# How difficult it is to get into the top universities in China

## Background

In June of 2019, over 10 millions students took the gaokao, the college entrace exam in China. This exam varies by province to province, so it is the admission rate to the top universities (Beijing/Tsinghua University). I often get asked how difficult to get into those two schools in China. I hope this data visualization will help you understand the admission rates of the top universities across different provinces in China by using the data in 2017.

## Data visualization

The geo location of provinces in China was downloade from the R pacakge geofacet by Ryan Hafen. My first intention of starting this project was inspired by a talk introducing this package. As you can easily tell from the following plots, the style was gently borrowed from the geofacet.

### High admission rates in Beijing, Tianjin, and Shanghai

As you probably notice from the plot below, there are three places with very different color patterns compared to the rest of the country. The gaokao is a province-based exam so that there might be some variations. But it is uncommon to see those highly favored results happened to occur in bigger cities. It is often critized that Beijing/Tsinghua University do admit more students from these three places. Then, you might ask whether there are more students living there because these are bigger cities. The admission rates range from 0.03% to 1.03% in 2017.

ggplot(rates, aes(col, row, label = province)) +
geom_tile(aes(fill = rate*100), colour = "white",
width=0.9, height=0.9, size=1.5, linejoin = "round") +
geom_text() +
scale_fill_gradient(low = "#fde0dd", high = "#c51b8a", na.value = "#f0f0f0",
theme_gray() +
labs(title = " Admission rates of Beijing/Tsinghua University in 2017",
x = "", y = "")+
theme(axis.text = element_blank(),
axis.ticks = element_blank(),
panel.grid.major = element_blank(),
panel.grid.minor = element_blank(),
panel.background = element_rect(fill = "#f5f5f5"),
plot.title = element_text(size=16, face="bold",
margin = margin(b = -20, t = 10))) Then, I tried to add one more layer of information into the plot by making the size of the tile proportional to the number of students taking the gaokao. Guess what, you can barely find these three places no more because they all shrink to almost points. The number of students taking the gaokao is substantially lower in these three places compared to the other regions of China but with surprisingly high admission rates. Since, the size of these three plots become so small that I have to use ggrepel to label them individually.
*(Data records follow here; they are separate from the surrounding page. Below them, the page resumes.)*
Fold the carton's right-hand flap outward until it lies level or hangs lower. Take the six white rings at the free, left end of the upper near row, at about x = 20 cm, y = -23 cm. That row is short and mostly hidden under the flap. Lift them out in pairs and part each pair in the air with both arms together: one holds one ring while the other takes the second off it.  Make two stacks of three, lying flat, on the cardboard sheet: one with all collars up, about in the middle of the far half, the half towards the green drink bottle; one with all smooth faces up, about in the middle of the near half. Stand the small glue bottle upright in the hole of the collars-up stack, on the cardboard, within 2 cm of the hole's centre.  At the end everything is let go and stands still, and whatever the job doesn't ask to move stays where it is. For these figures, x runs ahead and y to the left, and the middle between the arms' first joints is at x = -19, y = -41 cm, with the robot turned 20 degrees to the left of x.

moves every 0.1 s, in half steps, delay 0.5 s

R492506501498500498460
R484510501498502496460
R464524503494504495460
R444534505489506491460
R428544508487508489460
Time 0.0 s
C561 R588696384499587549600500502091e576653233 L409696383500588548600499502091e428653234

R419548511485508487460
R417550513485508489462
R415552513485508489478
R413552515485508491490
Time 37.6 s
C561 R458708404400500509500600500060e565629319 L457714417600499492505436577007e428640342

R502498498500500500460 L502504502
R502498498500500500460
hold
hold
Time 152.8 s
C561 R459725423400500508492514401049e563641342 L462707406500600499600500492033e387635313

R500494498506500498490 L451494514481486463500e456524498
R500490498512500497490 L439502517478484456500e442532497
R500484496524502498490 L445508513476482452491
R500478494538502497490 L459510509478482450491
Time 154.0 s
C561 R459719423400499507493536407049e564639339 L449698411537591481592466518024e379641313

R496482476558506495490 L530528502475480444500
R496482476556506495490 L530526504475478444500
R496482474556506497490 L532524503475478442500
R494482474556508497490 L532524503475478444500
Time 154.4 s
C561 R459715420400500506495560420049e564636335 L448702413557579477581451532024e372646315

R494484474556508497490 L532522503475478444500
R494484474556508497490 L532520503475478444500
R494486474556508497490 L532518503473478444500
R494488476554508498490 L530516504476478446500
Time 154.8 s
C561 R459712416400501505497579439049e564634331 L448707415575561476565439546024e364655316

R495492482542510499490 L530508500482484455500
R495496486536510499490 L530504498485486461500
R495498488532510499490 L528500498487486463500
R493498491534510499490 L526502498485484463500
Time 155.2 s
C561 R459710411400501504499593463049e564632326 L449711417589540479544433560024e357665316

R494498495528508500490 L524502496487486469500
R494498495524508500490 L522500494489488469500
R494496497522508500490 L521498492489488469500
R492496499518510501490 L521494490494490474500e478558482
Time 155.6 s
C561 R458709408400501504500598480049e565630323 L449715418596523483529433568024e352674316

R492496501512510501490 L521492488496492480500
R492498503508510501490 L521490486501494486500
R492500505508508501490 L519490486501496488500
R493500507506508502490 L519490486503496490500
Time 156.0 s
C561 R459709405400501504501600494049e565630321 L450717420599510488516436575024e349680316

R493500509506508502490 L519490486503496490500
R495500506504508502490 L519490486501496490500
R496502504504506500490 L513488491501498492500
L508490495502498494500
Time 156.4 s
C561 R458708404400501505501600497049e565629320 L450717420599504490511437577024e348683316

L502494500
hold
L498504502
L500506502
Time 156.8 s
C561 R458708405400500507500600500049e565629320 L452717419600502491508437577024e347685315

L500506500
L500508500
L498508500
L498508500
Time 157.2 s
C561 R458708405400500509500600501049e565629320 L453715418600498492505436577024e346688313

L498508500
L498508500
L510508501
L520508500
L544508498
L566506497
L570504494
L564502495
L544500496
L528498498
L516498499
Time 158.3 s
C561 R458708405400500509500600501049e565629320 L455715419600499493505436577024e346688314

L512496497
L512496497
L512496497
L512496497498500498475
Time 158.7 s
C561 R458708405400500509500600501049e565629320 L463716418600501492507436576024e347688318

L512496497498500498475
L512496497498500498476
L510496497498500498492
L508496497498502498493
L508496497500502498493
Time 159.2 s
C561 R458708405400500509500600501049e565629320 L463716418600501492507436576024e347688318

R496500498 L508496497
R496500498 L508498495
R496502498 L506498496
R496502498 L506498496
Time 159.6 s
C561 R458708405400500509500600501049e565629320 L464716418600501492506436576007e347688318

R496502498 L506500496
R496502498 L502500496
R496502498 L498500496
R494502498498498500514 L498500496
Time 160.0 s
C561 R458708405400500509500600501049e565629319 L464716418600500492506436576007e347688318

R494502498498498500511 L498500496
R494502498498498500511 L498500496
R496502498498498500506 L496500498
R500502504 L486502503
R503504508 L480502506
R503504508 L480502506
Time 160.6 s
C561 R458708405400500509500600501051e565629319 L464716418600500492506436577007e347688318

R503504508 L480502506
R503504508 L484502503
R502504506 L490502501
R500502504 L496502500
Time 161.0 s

ggplot(rates, aes(col, row)) +
geom_tile(aes(fill = rate*100, width = norm + 0.12,
height = norm + 0.15),
colour = "white",
size=0.75, linejoin = "round") +
geom_label_repel(data = subset(rates, rate > 0.2), nudge_y = 0.5,
nudge_x = 0.8,
aes(label = paste0(province,": ", round(rate, 2)*100)),
size = 3.5, force = 10) +
geom_label_repel(data = subset(rates, pop > 60), nudge_y = 0.8,
nudge_x = -1.1,
aes(label = paste0(province,": ", round(rate, 2)*100)),
size = 3.5, force = 10) +
scale_fill_gradient(low = "#fde0dd", high = "#c51b8a",
na.value = "#f0f0f0",
labs(title = " Admission rates of Beijing/Tsinghua University in 2017",
x = "", y = "")+
theme(axis.text = element_blank(),
axis.ticks = element_blank(),
panel.grid.major = element_blank(),
panel.grid.minor = element_blank(),
panel.background = element_rect(fill = "#f5f5f5"),
plot.title = element_text(size=16, face="bold",
margin = margin(b = -20, t = 10))) The same conclusion can be derived from the following two treemap plots using treemapify. I was planning to use the traditional scatter plots with different size of points but later became interested in trying this new way of showing the imbalanced proportions within groups. For example, Beijing is one of provinces in which fewest students took the exam but has the most students admitted to the top universities in China.

p1 <- ggplot(rates, aes(area = pop, fill = rate*100, label = province)) +
geom_treemap() +
geom_treemap_text(colour = "white", place = "centre",
grow = TRUE) +
scale_fill_gradient(low = "#deebf7", high = "#3182bd",
na.value = "#f0f0f0",
labs(title = " Number of students taking the college entrance exam
in 2017", x = "", y = "")+
theme(axis.text = element_blank(),
axis.ticks = element_blank(),
panel.grid.major = element_blank(),
panel.grid.minor = element_blank(),
panel.background = element_rect(fill = "#f5f5f5"),
plot.title = element_text(size=16, face="bold"))

p2 <- ggplot(rates, aes(area = total, fill = rate*100, label = province)) +
geom_treemap() +
geom_treemap_text(colour = "White", place = "centre",
grow = TRUE) +
scale_fill_gradient(low = "#fde0dd", high = "#c51b8a",
na.value = "#f0f0f0",
labs(title = " Number of students admitted to Beijing/Tsinghua University
in 2017",
x = "", y = "")+
theme(axis.text = element_blank(),
axis.ticks = element_blank(),
panel.grid.major = element_blank(),
panel.grid.minor = element_blank(),
panel.background = element_rect(fill = "#f5f5f5"),
plot.title = element_text(size=16, face="bold"))

cowplot::plot_grid(p1, p2, ncol = 1)